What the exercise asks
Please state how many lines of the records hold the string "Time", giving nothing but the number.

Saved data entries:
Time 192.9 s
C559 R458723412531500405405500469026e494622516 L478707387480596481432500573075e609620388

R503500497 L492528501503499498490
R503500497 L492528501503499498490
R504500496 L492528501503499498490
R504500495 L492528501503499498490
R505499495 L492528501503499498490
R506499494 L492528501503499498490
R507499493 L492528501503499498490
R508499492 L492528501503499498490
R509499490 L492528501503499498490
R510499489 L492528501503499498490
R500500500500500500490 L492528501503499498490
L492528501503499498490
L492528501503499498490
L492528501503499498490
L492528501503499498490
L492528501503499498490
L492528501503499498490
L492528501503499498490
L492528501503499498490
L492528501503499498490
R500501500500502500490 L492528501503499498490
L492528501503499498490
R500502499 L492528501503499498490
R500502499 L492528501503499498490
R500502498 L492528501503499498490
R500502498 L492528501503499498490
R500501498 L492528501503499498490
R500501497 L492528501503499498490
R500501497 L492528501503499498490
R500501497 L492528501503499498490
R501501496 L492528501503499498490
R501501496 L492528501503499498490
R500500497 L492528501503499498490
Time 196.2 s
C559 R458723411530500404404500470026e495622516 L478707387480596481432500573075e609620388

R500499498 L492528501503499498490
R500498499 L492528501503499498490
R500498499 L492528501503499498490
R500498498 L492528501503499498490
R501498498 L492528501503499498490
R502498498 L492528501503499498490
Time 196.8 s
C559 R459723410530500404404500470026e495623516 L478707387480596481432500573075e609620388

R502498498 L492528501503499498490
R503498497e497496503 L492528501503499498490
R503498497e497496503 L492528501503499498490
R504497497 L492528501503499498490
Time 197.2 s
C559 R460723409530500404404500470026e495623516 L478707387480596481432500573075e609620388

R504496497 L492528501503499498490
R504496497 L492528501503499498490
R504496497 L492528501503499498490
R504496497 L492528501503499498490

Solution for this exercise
4